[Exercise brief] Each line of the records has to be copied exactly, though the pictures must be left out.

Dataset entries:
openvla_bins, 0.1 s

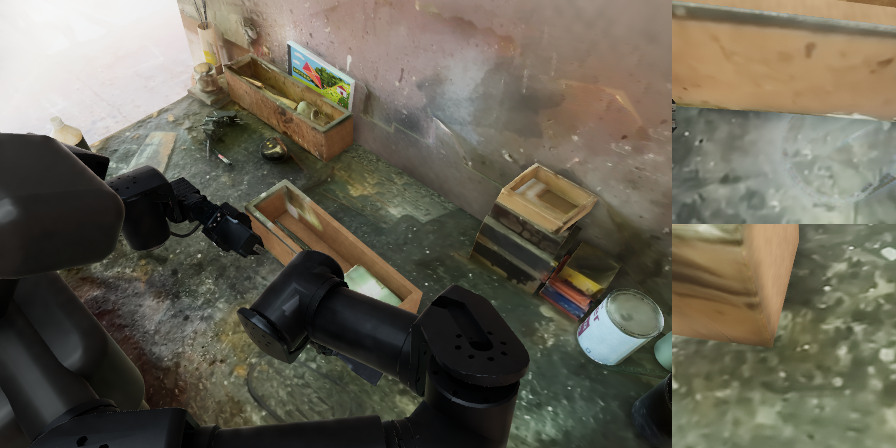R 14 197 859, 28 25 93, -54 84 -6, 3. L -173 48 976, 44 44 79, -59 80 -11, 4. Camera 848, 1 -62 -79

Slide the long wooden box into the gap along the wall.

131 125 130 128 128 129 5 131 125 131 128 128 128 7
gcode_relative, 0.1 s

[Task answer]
openvla_bins, 0.1 s

R 14 197 859, 28 25 93, -54 84 -6, 3. L -173 48 976, 44 44 79, -59 80 -11, 4. Camera 848, 1 -62 -79

Slide the long wooden box into the gap along the wall.

131 125 130 128 128 129 5 131 125 131 128 128 128 7
gcode_relative, 0.1 s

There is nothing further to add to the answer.